Li facevano arrivare in Italia dai paesi dell’Est con un visto turistico. Poi li privavano del passaporto, e li sistemavano in case da loro procurate. Infine li obbligavano a lavorare nelle campagne. Li obbligavano a lavorare per 10-17 ore consecutive. E non importa se piovesse o se facesse un caldo torrido, l’ordine era di non fermarsi mai. Una donna, a causa del faticoso lavoro, ha abortito mentre era impegnata nei campi.

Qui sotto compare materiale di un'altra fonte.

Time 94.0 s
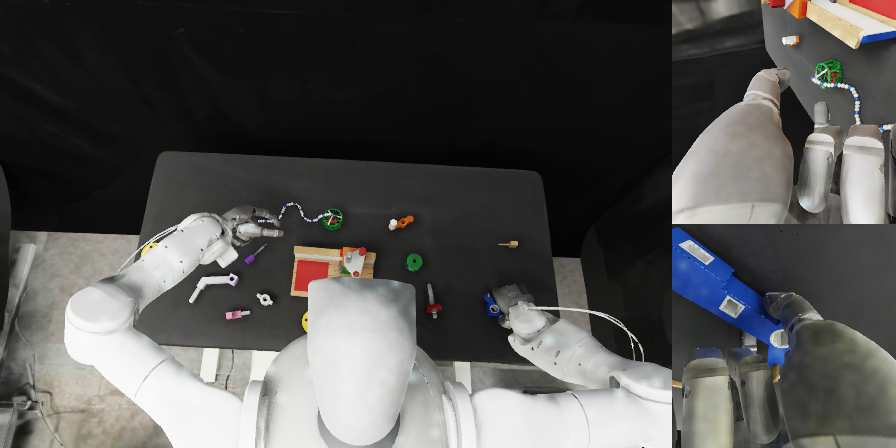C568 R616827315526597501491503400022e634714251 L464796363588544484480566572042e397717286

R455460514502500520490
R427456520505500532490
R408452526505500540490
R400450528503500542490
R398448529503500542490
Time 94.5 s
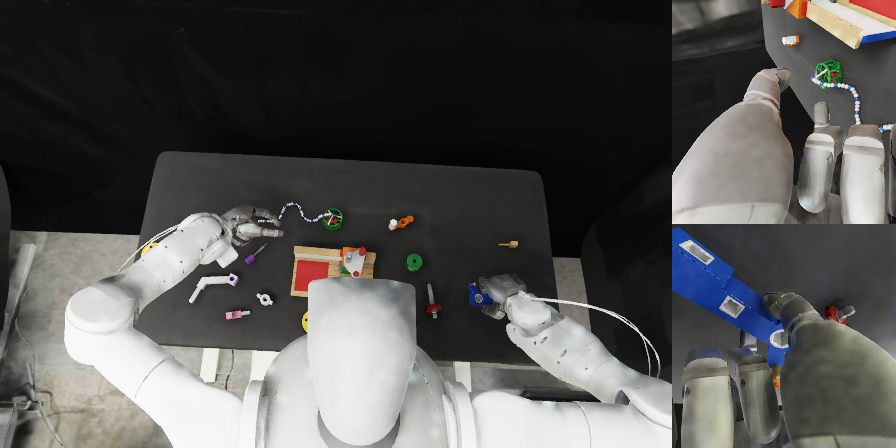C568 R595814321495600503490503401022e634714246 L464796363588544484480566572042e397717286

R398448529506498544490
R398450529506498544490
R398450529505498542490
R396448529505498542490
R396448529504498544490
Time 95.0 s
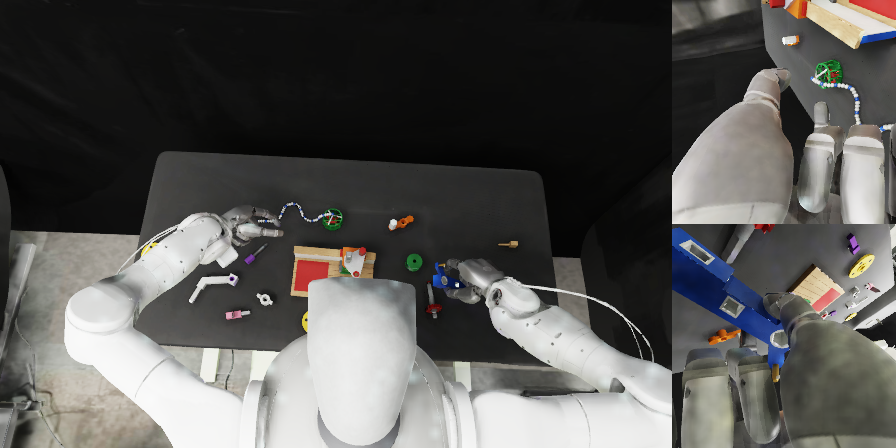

La storia di sfruttamento che si è consumata nell’Agrigentino (fra Campobello di Licata, Canicattì e Naro) e che stamattina è sfociata nell’arresto di 8 persone su decreto di fermo della procura di Agrigento passa attraverso intercettazioni, pedinamenti e riprese video attraverso sofisticate telecamere montate all’insaputa degli indagati. E sono i proprio i filmati a restituire lo spaccato più vivido e drammatico delle condizioni di vita e lavorative delle vittime. Come testimoniano i filmati, le vittime venivano stipate anche in 40, all’interno di furgoni adibiti al trasporto, per poi essere costrette a lavorare nei campi, sotto il costante controllo dei caporali.

Le paghe, ovviamente, era da fame: circa 30 euro al giorno. Ma la somma non era mai netta. Perché i lavoratori erano costretti a pagare i mezzi di trasporto che venivano obbligati ad usare per andare a venire dai campi e gli alloggi per dormire. Una brutta storia, sulla quale ha pesato il muro di omertà contro il quale gli inquirenti si sono scontrati. Ché, nonostante la schiavitù alla quale venivano sottoposti, le vittime avevano paura di parlare per timore di ritorsione.

Ed è proprio questo aspetto che, secondo il capo della procura di Agrigento, rappresenta il punto debole della recente normativa sul caporalato che pure ha introdotto un importante reato. «La nuova normativa sul caporalato non ha dato i risultati che il governo e il parlamento si aspettavano», ha detto Patronaggio nel corso della conferenza stampa convocata per illustrare i contenuto dell’inchiesta denominata ‘Ponos’ dal nome di una divinità greca che incarnava lo spirito del lavoro duro e della fatica. «I motivi? L’omertà in primo luogo, le organizzazioni criminali lucrano sul lavoro nero e chi gestisce questi giri ha la consapevolezza di non andare incontro a denunce ed esposti», ha specificato Patronaggio.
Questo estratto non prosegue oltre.